Feast on Us files its kitchen address at 645 Hudson Street # A, New York, NY 10014. That puts the operation in the Far West Village, the stretch of Hudson Street between Bleecker and Gansevoort that runs as a tight commercial spine through dense walk-up housing and converted-warehouse loft buildings. For an event caterer, the address is not symbolic; it is operational. Most of the catered events the kitchen serves are within a 15-minute van ride, which compresses delivery timelines and changes what kinds of menus the kitchen can run efficiently.
The 15-minute event radius and what it allows
From 645 Hudson Street, a catering van can reach Pier 57 in 9 minutes, the Whitney rooftop in 6, the Standard’s Boom-Boom level in 7, the High Line entrances at Gansevoort or 14th Street in 5, and the High Line Nine gallery row in 4. That clustering allows a kitchen to run a tighter food timeline than a longer-haul operator can. Plated dinners hold quality better when the transit gap between finish and plate is under 20 minutes; the Hudson Street base gives the kitchen that margin for most downtown events without resorting to par-cooking tricks.

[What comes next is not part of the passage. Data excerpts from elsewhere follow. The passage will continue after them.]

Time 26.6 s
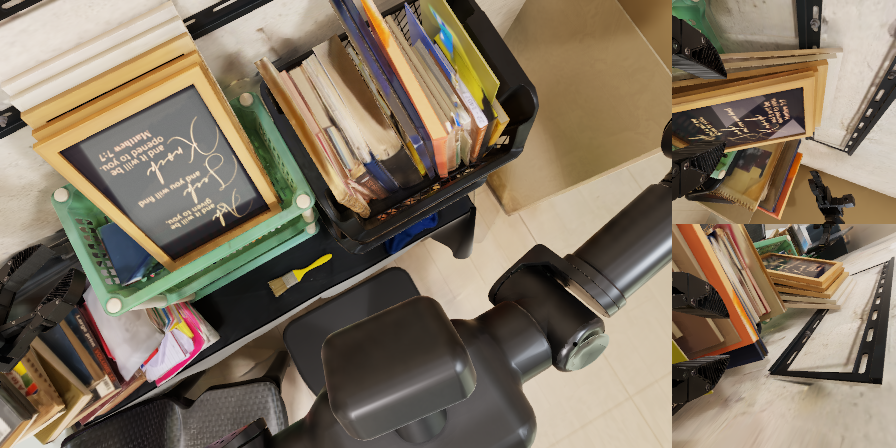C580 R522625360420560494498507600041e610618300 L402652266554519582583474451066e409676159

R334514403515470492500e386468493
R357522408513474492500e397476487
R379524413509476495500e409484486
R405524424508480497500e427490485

Menu shapes that fit the corridor’s event spaces
West Village loft venues and Meatpacking rooftop spaces share a constraint set: no full kitchen on site, limited gas for finishing, often a freight elevator that constrains equipment size, and seating arrangements that put guests in standing or low-seated mixed configurations. Menus that perform best in those spaces lean on items that hold heat in chafing or transport boxes, plated salads that finish at room temperature, and crudo or composed cold first courses. Hot mains are usually braises rather than à-la-minute proteins. A caterer that picks Hudson Street as its base is sized for that menu shape.

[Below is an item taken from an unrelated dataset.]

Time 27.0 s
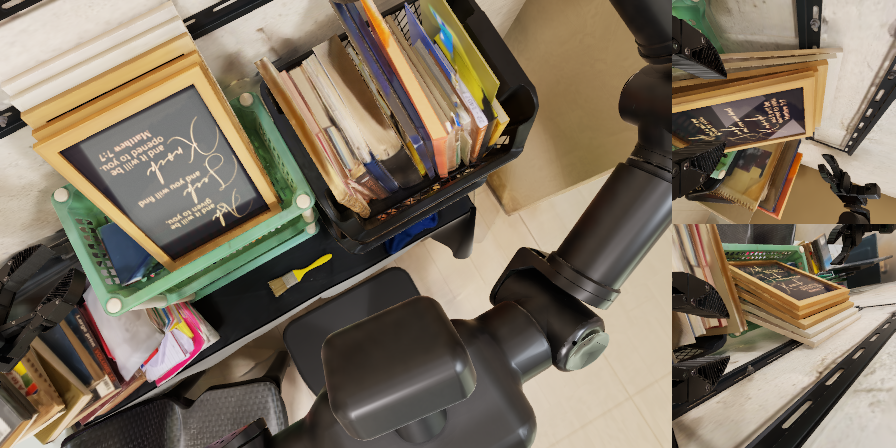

The wedding-catering thread
The listing’s primary category is wedding catering, and West Village wedding events have a particular shape: smaller guest counts (often 60–120) at private venues like loft galleries or rooftop spaces, two-event-day pattern with a Friday rehearsal followed by Saturday reception, and a strong tilt toward seasonal-ingredient menus. Catering pricing in this corridor tends to bid on a per-person basis with a clearly broken-out staffing line. Asking on the first call whether the bid includes service staff, rental coordination, and beverage program separation gets at how the kitchen actually packages the proposal.
Calling: timing the first conversation
The listed phone is +1 212-242-8231. For wedding intake, the practical window is 6 to 9 months ahead of the event date. For corporate intake (smaller, faster turnaround), 4 to 8 weeks is typical. The first conversation usually covers headcount, venue, dietary constraints, and whether the event is sit-down, family-style, or stations — the four variables that drive almost every downstream menu and staffing decision.

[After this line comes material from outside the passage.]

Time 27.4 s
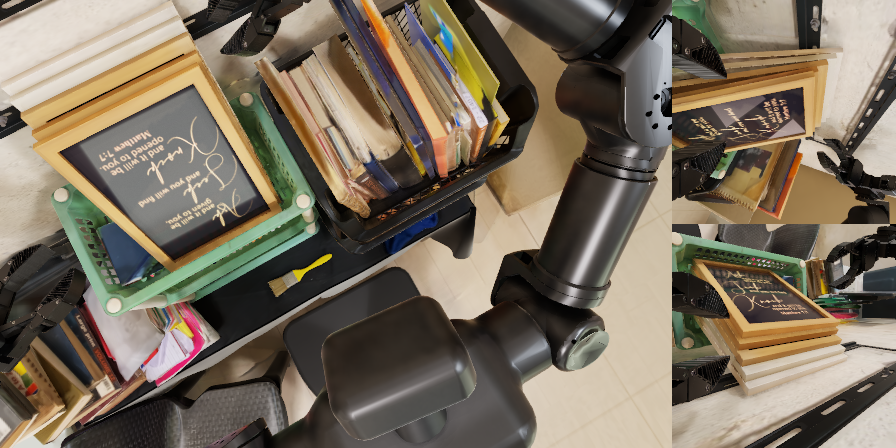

Getting to 645 Hudson Street
The address is a 4-minute walk from the Christopher Street 1 train, 6 minutes from the West 4th Street A/B/C/D/E/F/M hub, and about 8 minutes from the 14th Street A/C/E. Loading-zone parking on Hudson Street is enforced; the side blocks of West 12th and Bank Street typically have better access. The kitchen entrance for prep deliveries is around the corner; events are dispatched from the Hudson Street curb.